The show catches up with my mind when the Top 6 boys arrive to sing a Bryan Adams medley, started off beautifully by Michael with "Summer of '69." Michael. 69. Heh heh. Mmeh heh heh. Huh huhuhuh. He said...
Oh, buzz kill, buzz kill! Bryan Adams suddenly appears with a face that looks like sandpaper! He was never exactly a stud, but I'm still a bit shocked by how old and haggard he looks. The girls in the idiot pit aren't shocked, because they have no idea who Bryan is. But does that keep them from mindlessly waving their arms? Of course not!

Jordin Sparks lets us know that the "American Idol Experience" attraction opens this year at Disney World. This sounds promising. I will be first in line for Mr. Johns' Wild Ride.

David Cook takes the stage again, this time with a band I never thought I would see on this show - ZZ Top. They perform "Sharp Dressed Man," and it sounds pretty good. Once again, the idiot pit is clueless as to who these crazy, bearded dudes are.

Brooke is joined by Graham Nash for a duet of "Teach Your Children." I'm sure it goes without saying that the idiot pit is really confused now. (Like, is that Brooke's Grandpa?) This performance isn't bad, but as with the David duet, the harmonies just aren't there. And whose fault is that? The one who hasn't spent a lifetime making great harmonies with Crosby and Stills (and sometimes Young), that's who.

Hey, David Cook is in the new Guitar Hero III commercial, doing the "Old Time Rock 'n Roll" scene from Risky Business!
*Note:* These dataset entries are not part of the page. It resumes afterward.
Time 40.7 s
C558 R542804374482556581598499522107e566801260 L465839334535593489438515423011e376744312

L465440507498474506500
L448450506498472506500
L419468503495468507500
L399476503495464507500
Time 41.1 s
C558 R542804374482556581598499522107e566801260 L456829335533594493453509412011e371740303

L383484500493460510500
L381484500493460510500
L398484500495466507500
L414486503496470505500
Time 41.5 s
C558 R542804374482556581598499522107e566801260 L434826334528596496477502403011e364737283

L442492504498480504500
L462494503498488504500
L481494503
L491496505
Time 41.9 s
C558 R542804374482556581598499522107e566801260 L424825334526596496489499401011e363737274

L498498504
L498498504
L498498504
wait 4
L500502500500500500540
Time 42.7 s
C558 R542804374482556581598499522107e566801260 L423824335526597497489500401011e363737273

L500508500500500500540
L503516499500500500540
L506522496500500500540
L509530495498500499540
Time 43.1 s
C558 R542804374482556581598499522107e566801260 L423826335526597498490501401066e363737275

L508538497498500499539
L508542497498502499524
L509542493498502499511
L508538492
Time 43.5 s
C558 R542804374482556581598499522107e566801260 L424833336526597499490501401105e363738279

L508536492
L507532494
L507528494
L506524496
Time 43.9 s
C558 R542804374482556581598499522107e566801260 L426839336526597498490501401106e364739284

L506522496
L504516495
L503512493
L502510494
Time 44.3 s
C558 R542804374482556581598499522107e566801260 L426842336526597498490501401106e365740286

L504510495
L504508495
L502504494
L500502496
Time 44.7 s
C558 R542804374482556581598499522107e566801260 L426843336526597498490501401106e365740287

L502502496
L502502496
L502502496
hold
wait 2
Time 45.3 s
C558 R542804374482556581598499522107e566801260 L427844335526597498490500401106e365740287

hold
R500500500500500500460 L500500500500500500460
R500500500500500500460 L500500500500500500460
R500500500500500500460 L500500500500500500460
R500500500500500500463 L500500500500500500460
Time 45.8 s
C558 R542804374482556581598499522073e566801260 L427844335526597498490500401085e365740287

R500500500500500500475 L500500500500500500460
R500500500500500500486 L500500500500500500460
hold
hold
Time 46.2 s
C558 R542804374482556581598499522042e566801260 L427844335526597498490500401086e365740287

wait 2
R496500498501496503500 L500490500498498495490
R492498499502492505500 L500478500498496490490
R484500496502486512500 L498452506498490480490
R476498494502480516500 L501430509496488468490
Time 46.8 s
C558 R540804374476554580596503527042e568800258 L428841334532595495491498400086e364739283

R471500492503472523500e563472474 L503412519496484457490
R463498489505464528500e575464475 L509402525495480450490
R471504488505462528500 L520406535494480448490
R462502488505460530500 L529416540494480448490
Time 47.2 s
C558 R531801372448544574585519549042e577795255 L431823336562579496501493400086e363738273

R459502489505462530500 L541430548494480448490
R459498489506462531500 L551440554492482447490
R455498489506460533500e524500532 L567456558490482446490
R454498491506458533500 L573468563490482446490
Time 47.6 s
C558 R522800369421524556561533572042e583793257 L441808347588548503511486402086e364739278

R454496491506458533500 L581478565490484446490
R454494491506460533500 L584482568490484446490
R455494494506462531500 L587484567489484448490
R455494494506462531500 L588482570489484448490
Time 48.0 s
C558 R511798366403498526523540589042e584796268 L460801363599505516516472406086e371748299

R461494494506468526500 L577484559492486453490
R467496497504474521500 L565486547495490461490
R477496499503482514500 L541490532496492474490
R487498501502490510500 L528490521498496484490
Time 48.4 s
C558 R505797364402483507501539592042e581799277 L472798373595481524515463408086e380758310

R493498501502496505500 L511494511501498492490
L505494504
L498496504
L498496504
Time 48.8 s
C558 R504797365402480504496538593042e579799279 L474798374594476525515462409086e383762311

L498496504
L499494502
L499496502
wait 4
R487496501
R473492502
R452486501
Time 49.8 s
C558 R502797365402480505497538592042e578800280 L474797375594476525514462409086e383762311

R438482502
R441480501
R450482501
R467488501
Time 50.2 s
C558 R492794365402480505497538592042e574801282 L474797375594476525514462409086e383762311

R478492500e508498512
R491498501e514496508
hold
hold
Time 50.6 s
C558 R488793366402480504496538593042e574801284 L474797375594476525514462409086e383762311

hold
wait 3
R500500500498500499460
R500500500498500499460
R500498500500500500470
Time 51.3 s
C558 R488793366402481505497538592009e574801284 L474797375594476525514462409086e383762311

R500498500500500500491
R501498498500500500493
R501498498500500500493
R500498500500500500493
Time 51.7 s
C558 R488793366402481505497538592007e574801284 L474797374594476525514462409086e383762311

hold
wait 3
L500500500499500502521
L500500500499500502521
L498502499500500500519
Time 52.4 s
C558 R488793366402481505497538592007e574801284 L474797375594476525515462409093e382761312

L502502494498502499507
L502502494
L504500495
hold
My roommate totally pitches a tent, but my enjoyment of this is somewhat dampened by a big old "if only." As in "if only Michael Johns were in this commercial."

Now the Jonas Brothers are performing and, for once, the idiot pit girls are the only ones who know or care who the heck these guys are.

Seacrest shows a short compilation of some of the "best of the worst" from the auditions and then brings out Renaldo Lapuz to sing his infamous original song, "I Am Your Brother," with the help of a marching band and cheerleaders. This guy is the next William Hung I guess, but I like him. He seems like a cool dude.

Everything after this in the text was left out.